His head pivoted around, shaggy eyebrows arched in surprise. “You should be working.”

“I was trying to,” she said dryly.

“Well, this is a little lunch. A thank-you for letting me shovel your walk. I figure you are busy, too busy to maybe cook, so busy maybe you forget to eat. And I have all this—”

“You have all this energy. Yes, you told me. Energy enough to burst.”

“I leave. Instantly. Soon as finished here.” He waved a hand to illustrate his luncheon menu, which rivaled something she’d be lucky to put together for her family for Christmas. “I wanted to make you borscht,
blinchikis,
maybe
vatrushkas.
Give you samples of some Russian food. But couldn’t find ingredients. Best I could do was Oriental. You probably hate Oriental, huh?”

“Oh, no, I’m crazy about Oriental food, but Stefan-”

“Great.”
He made an effusive gesture, shooing her out. “You go back to workroom. I’ll bring in. Quiet as rat. Not bother you.”

“Quiet as a mouse.” She automatically corrected him.

“That’s me,” he agreed.

For a man who made ardent, extravagant and passionate protests about not bothering her, Stefan had managed to embed himself into her life as tenaciously as a tick on a hound.
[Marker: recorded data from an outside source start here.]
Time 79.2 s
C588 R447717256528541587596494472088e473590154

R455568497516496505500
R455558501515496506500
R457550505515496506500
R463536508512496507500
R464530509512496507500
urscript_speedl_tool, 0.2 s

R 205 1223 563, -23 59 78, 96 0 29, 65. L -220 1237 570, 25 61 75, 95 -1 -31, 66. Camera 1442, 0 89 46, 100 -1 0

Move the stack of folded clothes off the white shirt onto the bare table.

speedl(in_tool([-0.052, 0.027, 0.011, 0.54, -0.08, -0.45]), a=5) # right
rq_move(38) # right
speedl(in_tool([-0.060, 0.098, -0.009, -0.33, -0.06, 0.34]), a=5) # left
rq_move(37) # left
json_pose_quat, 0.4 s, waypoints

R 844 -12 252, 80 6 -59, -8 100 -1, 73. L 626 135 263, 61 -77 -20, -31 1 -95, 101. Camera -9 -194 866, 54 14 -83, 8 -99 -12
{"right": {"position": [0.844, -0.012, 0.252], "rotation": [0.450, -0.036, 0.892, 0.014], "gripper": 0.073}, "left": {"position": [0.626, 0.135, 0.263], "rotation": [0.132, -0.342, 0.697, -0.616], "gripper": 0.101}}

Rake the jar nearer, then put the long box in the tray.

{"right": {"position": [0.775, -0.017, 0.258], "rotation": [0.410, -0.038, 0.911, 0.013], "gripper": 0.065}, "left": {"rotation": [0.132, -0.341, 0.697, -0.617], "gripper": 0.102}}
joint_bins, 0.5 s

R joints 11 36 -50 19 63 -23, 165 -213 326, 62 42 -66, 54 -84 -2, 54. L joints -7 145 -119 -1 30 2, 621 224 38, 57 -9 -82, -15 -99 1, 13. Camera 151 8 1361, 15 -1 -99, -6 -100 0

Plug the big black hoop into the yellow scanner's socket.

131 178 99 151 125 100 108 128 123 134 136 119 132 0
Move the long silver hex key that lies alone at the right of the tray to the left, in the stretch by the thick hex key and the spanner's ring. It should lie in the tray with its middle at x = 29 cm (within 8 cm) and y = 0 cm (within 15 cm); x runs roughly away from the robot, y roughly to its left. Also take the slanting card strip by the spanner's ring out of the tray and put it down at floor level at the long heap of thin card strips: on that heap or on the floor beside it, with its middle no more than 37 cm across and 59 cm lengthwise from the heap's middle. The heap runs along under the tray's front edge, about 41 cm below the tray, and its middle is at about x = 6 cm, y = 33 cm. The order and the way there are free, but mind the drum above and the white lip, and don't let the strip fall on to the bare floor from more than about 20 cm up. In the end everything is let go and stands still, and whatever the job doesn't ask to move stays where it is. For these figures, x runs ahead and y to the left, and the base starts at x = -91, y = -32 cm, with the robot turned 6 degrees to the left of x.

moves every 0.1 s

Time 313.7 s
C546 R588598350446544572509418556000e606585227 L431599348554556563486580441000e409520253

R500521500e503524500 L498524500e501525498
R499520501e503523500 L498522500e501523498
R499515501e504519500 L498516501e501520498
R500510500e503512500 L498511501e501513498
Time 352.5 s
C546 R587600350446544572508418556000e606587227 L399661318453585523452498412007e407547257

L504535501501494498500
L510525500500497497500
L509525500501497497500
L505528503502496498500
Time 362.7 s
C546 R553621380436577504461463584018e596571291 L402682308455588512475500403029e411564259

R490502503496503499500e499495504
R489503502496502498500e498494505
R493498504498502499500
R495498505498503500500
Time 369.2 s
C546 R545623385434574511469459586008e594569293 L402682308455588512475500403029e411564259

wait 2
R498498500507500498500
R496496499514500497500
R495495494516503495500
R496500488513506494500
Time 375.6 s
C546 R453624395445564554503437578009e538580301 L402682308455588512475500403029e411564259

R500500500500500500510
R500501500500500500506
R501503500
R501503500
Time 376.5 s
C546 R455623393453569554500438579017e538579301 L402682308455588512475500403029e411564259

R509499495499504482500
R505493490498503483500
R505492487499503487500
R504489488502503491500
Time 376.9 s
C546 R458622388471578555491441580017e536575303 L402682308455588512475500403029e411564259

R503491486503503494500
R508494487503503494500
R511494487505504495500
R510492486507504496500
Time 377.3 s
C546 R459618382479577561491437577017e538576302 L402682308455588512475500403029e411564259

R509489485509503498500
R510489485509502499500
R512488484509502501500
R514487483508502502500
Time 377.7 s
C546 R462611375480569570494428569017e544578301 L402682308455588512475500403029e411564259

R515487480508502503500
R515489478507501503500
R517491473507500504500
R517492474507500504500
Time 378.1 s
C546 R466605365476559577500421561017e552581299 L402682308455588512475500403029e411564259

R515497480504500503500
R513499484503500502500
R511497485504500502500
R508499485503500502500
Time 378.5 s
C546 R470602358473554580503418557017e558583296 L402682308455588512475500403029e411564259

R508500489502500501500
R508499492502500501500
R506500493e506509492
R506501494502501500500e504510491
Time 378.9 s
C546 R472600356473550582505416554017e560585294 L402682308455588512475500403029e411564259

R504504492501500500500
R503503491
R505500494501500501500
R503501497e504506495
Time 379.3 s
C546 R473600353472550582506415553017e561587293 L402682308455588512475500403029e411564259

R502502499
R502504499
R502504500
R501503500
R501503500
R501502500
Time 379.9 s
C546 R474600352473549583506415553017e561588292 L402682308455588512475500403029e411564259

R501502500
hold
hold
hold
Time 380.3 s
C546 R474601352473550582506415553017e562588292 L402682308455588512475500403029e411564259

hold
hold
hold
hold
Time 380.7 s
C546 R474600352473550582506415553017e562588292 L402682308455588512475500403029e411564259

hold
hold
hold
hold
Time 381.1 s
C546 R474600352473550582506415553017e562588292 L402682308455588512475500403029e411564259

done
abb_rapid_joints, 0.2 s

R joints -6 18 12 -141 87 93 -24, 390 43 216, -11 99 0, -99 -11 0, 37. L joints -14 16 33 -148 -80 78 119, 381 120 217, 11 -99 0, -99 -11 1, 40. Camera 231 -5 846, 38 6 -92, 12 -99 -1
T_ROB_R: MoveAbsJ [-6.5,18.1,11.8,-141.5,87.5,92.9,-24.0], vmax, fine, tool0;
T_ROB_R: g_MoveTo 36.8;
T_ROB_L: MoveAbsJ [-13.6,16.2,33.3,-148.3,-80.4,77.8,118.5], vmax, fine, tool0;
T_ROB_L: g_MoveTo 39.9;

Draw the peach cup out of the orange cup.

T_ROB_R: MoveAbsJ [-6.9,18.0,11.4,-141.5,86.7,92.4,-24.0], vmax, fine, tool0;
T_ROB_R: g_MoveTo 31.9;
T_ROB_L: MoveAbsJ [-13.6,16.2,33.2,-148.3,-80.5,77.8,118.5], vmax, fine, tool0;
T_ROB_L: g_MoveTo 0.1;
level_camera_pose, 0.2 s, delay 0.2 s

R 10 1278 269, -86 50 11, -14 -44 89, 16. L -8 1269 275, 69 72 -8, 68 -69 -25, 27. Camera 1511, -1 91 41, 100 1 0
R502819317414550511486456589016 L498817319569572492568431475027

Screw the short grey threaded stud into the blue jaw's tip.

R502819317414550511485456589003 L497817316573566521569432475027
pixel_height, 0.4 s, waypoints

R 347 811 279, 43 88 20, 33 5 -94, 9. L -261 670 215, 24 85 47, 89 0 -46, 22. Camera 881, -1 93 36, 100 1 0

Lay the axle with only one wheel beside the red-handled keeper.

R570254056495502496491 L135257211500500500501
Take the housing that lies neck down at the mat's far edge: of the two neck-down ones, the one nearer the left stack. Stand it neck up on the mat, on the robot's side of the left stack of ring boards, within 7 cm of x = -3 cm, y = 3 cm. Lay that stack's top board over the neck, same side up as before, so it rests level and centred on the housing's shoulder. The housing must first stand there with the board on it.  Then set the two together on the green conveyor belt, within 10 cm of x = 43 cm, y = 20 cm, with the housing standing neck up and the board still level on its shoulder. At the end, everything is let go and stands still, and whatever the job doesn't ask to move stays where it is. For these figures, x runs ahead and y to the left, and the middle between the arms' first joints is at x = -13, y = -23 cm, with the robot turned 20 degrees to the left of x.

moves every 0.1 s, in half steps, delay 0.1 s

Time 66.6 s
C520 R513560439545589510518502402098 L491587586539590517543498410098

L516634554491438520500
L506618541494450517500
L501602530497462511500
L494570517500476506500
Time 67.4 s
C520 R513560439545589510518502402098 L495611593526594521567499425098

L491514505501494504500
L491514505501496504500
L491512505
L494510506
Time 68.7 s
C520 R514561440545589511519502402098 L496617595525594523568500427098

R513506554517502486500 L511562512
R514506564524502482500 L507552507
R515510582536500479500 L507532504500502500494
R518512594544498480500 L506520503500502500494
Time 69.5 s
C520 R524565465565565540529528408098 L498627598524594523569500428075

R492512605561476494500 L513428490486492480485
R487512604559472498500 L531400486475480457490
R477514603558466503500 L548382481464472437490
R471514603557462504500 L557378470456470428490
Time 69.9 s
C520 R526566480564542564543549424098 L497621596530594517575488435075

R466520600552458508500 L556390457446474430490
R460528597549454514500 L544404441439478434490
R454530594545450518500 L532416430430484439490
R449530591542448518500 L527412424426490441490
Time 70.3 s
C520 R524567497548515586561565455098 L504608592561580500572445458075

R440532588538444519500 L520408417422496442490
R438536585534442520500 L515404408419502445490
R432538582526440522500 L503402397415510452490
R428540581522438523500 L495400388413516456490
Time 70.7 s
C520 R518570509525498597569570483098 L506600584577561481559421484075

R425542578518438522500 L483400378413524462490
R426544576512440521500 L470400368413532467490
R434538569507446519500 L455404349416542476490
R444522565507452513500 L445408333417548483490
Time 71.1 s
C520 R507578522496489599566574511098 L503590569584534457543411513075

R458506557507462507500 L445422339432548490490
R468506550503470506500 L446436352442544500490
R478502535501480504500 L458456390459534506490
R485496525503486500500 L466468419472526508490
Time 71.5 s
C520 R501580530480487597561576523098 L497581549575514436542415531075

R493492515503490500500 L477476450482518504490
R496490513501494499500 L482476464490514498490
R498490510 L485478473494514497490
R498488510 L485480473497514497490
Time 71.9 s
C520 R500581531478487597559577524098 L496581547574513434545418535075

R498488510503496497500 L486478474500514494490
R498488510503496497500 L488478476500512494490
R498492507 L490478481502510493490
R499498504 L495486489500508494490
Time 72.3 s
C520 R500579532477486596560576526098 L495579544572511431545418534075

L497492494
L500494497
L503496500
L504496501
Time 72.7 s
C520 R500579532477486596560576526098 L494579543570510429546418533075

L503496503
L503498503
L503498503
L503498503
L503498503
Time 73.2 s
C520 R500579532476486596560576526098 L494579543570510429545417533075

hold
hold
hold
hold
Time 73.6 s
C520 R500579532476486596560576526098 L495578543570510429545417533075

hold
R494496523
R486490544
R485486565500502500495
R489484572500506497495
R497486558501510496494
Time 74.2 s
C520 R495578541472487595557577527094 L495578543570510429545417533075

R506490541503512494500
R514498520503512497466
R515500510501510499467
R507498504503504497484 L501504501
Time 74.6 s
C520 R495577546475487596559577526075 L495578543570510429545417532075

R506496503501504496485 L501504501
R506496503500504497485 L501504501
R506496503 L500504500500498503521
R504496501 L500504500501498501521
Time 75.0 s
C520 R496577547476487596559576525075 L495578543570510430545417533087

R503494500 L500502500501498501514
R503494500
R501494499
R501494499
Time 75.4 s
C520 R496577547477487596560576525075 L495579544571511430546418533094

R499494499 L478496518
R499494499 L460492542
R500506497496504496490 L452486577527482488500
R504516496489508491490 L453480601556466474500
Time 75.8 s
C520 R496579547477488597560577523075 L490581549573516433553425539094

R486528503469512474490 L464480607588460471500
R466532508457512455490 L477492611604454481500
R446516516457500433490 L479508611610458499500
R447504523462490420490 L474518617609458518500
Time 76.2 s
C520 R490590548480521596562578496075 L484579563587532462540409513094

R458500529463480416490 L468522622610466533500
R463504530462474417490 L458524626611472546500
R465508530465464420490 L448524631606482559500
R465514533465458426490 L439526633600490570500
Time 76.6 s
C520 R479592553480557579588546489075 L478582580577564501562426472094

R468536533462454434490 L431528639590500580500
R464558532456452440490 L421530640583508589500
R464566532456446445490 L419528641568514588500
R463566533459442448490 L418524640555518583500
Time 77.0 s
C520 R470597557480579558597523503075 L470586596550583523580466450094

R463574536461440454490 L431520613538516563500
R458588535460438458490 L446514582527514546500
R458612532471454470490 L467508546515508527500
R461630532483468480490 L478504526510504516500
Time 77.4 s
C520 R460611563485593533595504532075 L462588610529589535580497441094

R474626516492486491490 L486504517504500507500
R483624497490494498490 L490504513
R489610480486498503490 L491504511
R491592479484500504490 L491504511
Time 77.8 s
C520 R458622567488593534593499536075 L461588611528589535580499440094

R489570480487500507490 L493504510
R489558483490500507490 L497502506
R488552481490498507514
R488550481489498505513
Four days later, he showed up at her workroom door, carrying a tray. Paige took one look at the lunch of shiitake mushrooms and shrimp, and thought this had gone too far. Way too far. She had no idea where he’d found the oyster sauce or fresh cilantro leaves—certainly not in her kitchen. Completely without permission, Stefan had stacked her wood and stocked her kitchen and done all kinds of nefarious other chores over the past few days.